Pod logs catch-all at 180 days, kube-audit at 90 days. This is the one I’d revisit if I were starting over. Kube-audit at 90 days is shorter than the pod logs they correspond to, which means in some forensic scenarios you can see what the pod did but not what the API server did about it. We picked 90 days for audit because the volume is high and 90 days satisfies our internal policy. If you have a different policy or different volume, this is a knob worth turning.
Switch/firewall and ISE auth logs at 365 days. These are the security and compliance logs. Regulators have opinions. The volume from syslog is modest enough that 365 days isn’t expensive.
Nutanix CVM syslog at 90 days. Operational signal, not security. Three months is plenty for any post-incident investigation.
The general principle: set per-stream retention by what the log is for, not where it comes from. Security logs get long retention. Operational logs get medium retention. Noise gets short retention. The compactor will do the rest.
LogQL Alerts We Actually Rely On
Some of the most valuable LogQL queries we run are alerting rules, not dashboards. The Loki ruler evaluates these continuously and fires alerts into Alertmanager when they trip.
Here’s the audit-log alert group, lifted directly from observability/loki/rules/audit-log-alerts.yaml:
groups:
- name: audit-log-alerts
rules:
- alert: UnauthorizedAPIAccess
expr: |
sum by (namespace) (
count_over_time(
{job="audit"} | json | responseStatus_code >= 403 [5m]
)
) > 10
for: 5m
labels:
severity: warning
annotations:
summary: "High rate of unauthorized API access attempts"
- alert: SensitiveResourceAccess
expr: |
count_over_time(
{job="audit"}
| json
| objectRef_resource="secrets"
| verb=~"create|update|delete|patch"
[5m]
) > 0
labels:
severity: warning
annotations:
summary: "Sensitive resource modification detected"
- alert: ClusterAdminBindingCreated
expr: |
count_over_time(
{job="audit"}
|~ "cluster-admin"
| json
| objectRef_resource="clusterrolebindings"
| verb="create"
[15m]
) > 0
labels:
severity: critical
annotations:
summary: "cluster-admin ClusterRoleBinding created"
ClusterAdminBindingCreated is the one I’d point at if someone asked “what does this stack actually do for us beyond the dashboards?” If anybody — engineer, attacker, runaway controller — creates a new cluster-admin ClusterRoleBinding, the on-call gets paged within 15 minutes. We have the audit log because the API server emits it, we have Loki because we ship it, we have this alert because someone wrote three lines of LogQL. The audit pipeline pays for itself the first time this rule fires for a real reason.

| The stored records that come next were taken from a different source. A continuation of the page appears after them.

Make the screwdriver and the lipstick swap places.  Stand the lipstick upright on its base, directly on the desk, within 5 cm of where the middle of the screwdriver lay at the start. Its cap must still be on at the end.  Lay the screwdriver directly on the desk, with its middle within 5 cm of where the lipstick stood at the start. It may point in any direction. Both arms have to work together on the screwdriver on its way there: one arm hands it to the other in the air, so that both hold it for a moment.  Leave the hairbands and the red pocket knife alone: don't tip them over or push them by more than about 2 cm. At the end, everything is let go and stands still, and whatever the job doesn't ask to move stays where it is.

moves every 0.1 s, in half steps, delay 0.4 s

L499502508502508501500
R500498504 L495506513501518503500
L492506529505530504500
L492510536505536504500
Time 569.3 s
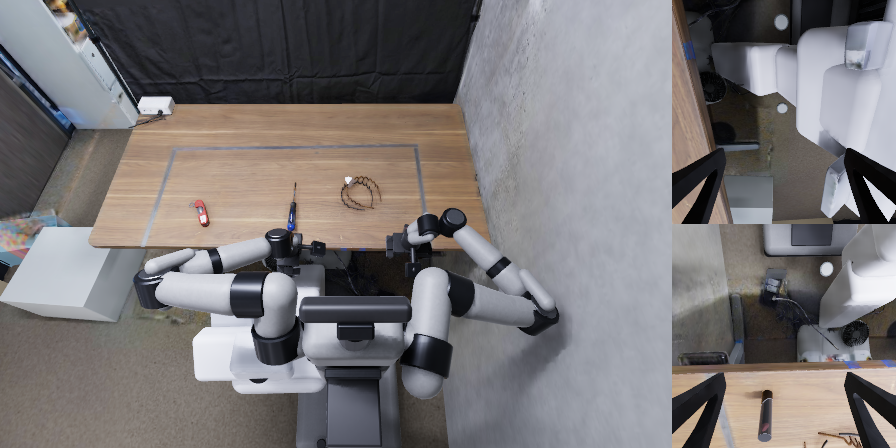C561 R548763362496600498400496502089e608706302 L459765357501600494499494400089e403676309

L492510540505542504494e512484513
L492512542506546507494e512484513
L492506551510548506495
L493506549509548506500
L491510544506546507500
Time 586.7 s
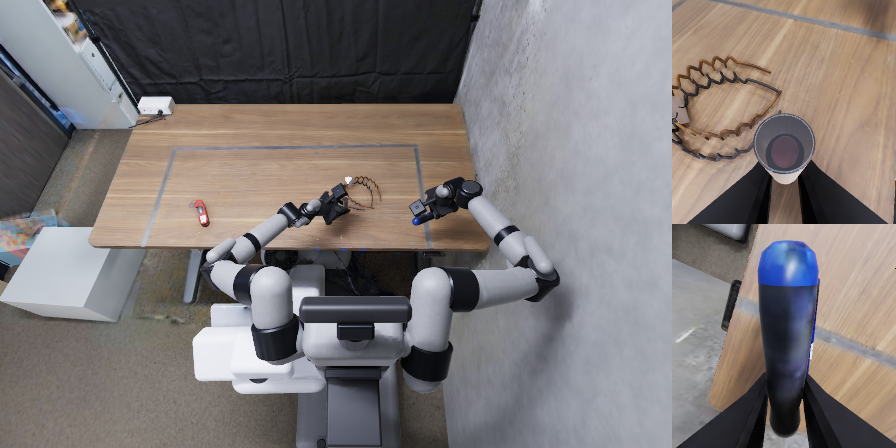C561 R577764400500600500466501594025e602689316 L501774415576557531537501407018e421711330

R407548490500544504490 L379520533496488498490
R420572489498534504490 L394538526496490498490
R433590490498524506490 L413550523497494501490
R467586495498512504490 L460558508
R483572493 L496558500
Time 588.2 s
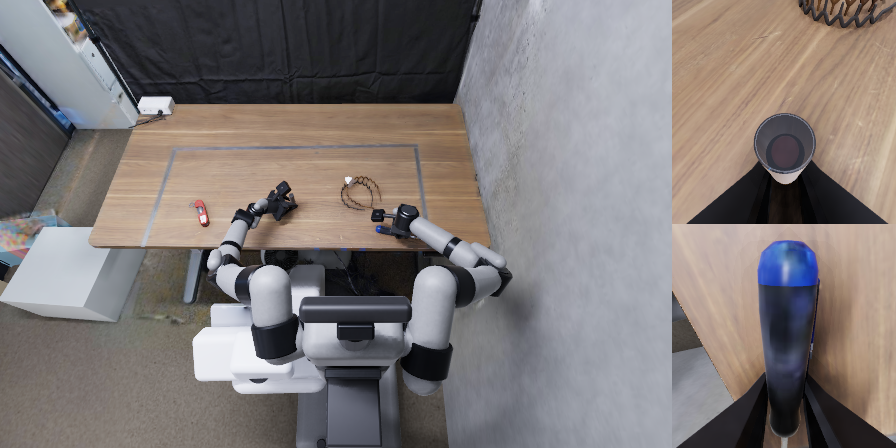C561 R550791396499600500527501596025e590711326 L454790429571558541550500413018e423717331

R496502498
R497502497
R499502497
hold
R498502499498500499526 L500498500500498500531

The syslog alert group covers the network side:
groups:
- name: syslog-alerts
rules:
- alert: NetworkDeviceCriticalSyslog
expr: |
count_over_time(
{job="syslog"} | json | severity=~"0|1|2" [5m]
) > 0
labels:
severity: critical
annotations:
summary: "Critical syslog from {{ $labels.hostname }}"
- alert: FirewallDenySpike
expr: |
sum by (hostname) (
count_over_time(
{job="syslog"} |~ "(?i)(deny|drop|block|reject)" [5m]
)
) > 500
for: 5m
labels:
severity: warning
- alert: InterfaceFlap
expr: |
sum by (hostname) (
count_over_time(
{job="syslog"}
|~ "(?i)(line protocol.*down|link.*down|interface.*changed state to down)"
[15m]
)
) > 3
labels:
severity: warning
NetworkDeviceCriticalSyslog fires on Cisco syslog severity 0–2 (Emergency, Alert, Critical). Three hundred switches all over the fleet can’t realistically be watched by humans. This rule watches them.

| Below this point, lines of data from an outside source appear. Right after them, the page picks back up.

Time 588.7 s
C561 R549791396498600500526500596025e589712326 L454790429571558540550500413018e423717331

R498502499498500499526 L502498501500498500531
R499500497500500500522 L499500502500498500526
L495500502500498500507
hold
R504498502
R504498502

FirewallDenySpike catches the pattern where a misconfiguration or a probe scan suddenly causes thousands of deny events. The (?i) makes the regex case-insensitive, which matters because firewall vendors don’t all agree on capitalization.
InterfaceFlap is the small-but-helpful one. Three interface state changes in 15 minutes usually means a cable is going bad or a transceiver is failing. Catching it before the user complaints arrive is a small win every time.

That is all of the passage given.